I’d like to write about suicide, and the option that takes just the tiniest spark of hope: living.
Ask 10 people for their thoughts on suicide, and chances are you will receive 10 completely different responses. Suicide is a word packed with 100 times more emotion than syllables. And even in sitting down to write about it today, I had to wait for the whirl of emotions to slow before I could hear the one constant resounding  thought: I value life. 

I value life.

I didn’t always though. I was once an impulsive and shy kid with few friends, the target of ridicule by classmates – once or twice even by teachers. I knew rejection. I knew loneliness. I even knew the pain of grief when cancer claimed my mother . I knew feeling directionless. Feeling unsure of myself. Of having no one to turn to who would truly have my back.

One day, during my Masters degree training, I took a class on suicide risk and intervention. After learning crisis intervention and theory, we were required to demonstrate our suicide intervention abilities by role playing client and clinician. When it was my turn to play the role of the ‘client’, I  harnessed those many years past from my youth, when living another day felt unbearable. And while I could still acknowledge the pain of those days, I could barely get the words out in order to “act” suicidal in the moment. And that was when it dawned on me: I value life. I could not even pretend for one moment that I didn’t want to be alive.
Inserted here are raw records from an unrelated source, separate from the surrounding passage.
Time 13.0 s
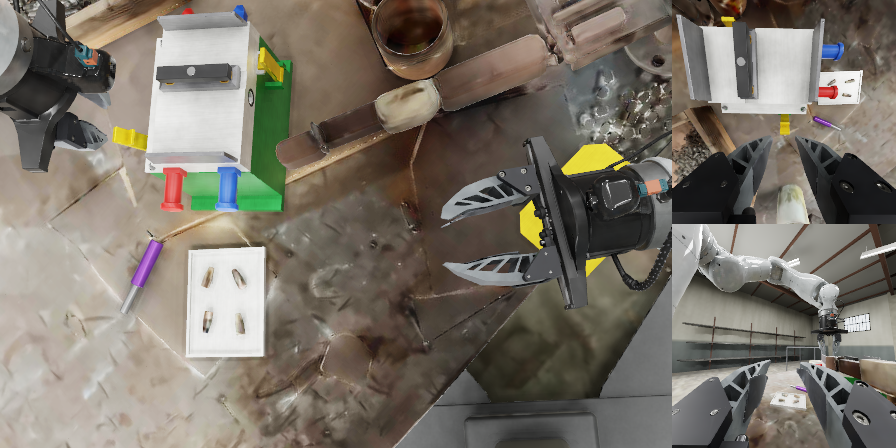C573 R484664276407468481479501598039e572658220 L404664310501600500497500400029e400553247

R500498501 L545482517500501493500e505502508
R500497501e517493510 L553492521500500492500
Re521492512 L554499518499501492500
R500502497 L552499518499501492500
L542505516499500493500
I have bad days and sad days. I have lonely days and grumpy days. But I also have good days and joy-filled days. I have peacefully quiet days and blissfully calm days. I have days when I feel invisible but I have so many more days when I love and value myself. The thoughts and emotions that awaken thoughts of suicide are a signal that you are in pain. That you are hurting and feel powerless to create change yet that you desperately need to create that change in order to be ok. Sometimes it might feel as though that change is impossible. Sometimes it might feel as though the energy required to act on creating that change is just too much. So what can you do?

We need to get out of our own heads. The view one takes of the world when feeling depressed or anxiety-ridden can become a habit and can breed more thoughts that are characteristic of depression or anxiety. We need to really look at the people in our life and ask the tough questions. We need to turn towards the people who care and we need to let them care. We need to be kind – even to ourselves. We need to listen. We need to be present. And in doing so, we can ignite the tiniest spark of hope to keep going, to find your fire – because this life really can be good.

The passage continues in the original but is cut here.